PROJECT SUMMARY
Animals can exhibit goal-directed behaviors in novel environments, despite limited experience
with them. How does the brain make and use inferences about the underlying statistics and
generative structure of environments to guide behavior? The field of reinforcement learning refers
to this capacity as “model-based” reasoning, meaning that it relies on an internal model of the
structure of the world. Critically, this internal model can be used to flexibly estimate the best
actions by mental simulation or planning, without direct experience. In contrast, in “model-free”
reinforcement learning, an agent chooses the best action based on direct experience, without
explicit knowledge of the underlying sequential transition structure of a task or environment.

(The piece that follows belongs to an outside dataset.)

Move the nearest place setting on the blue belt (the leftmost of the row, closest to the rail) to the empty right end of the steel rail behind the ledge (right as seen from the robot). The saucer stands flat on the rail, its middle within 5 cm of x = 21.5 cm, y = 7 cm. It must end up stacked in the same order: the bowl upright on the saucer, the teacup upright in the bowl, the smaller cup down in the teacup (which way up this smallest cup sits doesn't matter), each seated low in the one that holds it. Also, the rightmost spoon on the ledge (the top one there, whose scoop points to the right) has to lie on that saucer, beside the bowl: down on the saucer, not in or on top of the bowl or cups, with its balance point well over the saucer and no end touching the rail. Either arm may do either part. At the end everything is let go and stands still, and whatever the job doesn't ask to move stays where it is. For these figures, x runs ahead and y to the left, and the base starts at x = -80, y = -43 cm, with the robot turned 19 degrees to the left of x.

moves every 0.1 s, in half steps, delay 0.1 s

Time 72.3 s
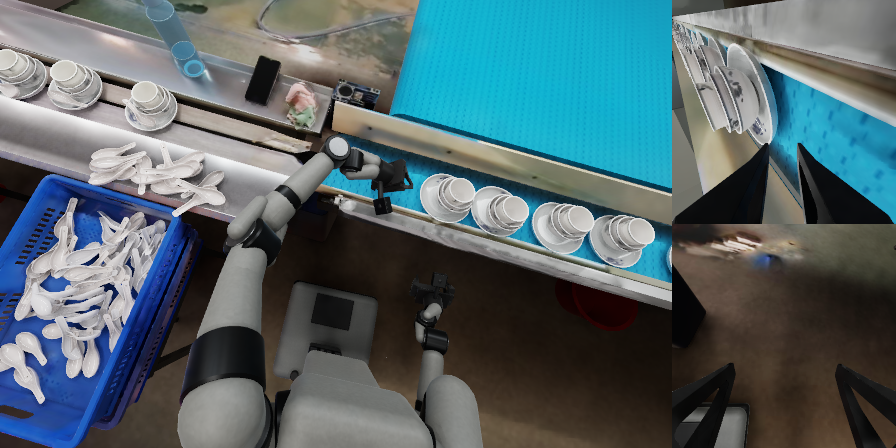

Model-based and model-free mechanisms coexist in the brain and are mediated by distinct
circuits, although the neural circuit mechanisms by which the brain arbitrates between these
decision systems remains unknown. Theoretical and behavioral studies suggest that human
brains use the system that yields value estimates with the lowest uncertainty. The lateral
orbitofrontal cortex (lOFC) is a compelling candidate to perform arbitration because while it is
implicated in model-based reasoning, for instance by enabling inferences about hidden task
states, it lies upstream of the dorsal striatum, which is critical for both model-based and model-
free decision making. Intriguingly, we have found that lOFC neurons project exclusively to the
dorsolateral striatum (DLS), a region critical for model-free behavior, and not the dorsomedial
striatum (DMS), which is critical for model-based behavior. We hypothesize that projection
specific neural circuits in lOFC arbitrate between these systems by suppressing the model-free
system.
I will use state-of-the-art viral, electrophysiological, and computational methods to
determine whether DLS-projecting lOFC neurons mediate uncertainty-based arbitration between
decision-making systems (Aim 1) and characterize the underlying circuit logic that supports
arbitration (Aim 2). By optogenetically tagging DLS-projecting lOFC neurons I will selectively
characterize and perturb their activity while monitoring the behavioral strategy rats use in a task
with latent structure. To determine how arbitration is instantiated in the dorsal striatum I will
optogenetically activate OFC¿DLS neurons while recording from different genetic cell types in
the striatum, in vivo and in vitro. We predict that OFC¿DLS neurons enable model-based
behavior by activating inhibitory interneurons to suppress the DLS and the model-free system.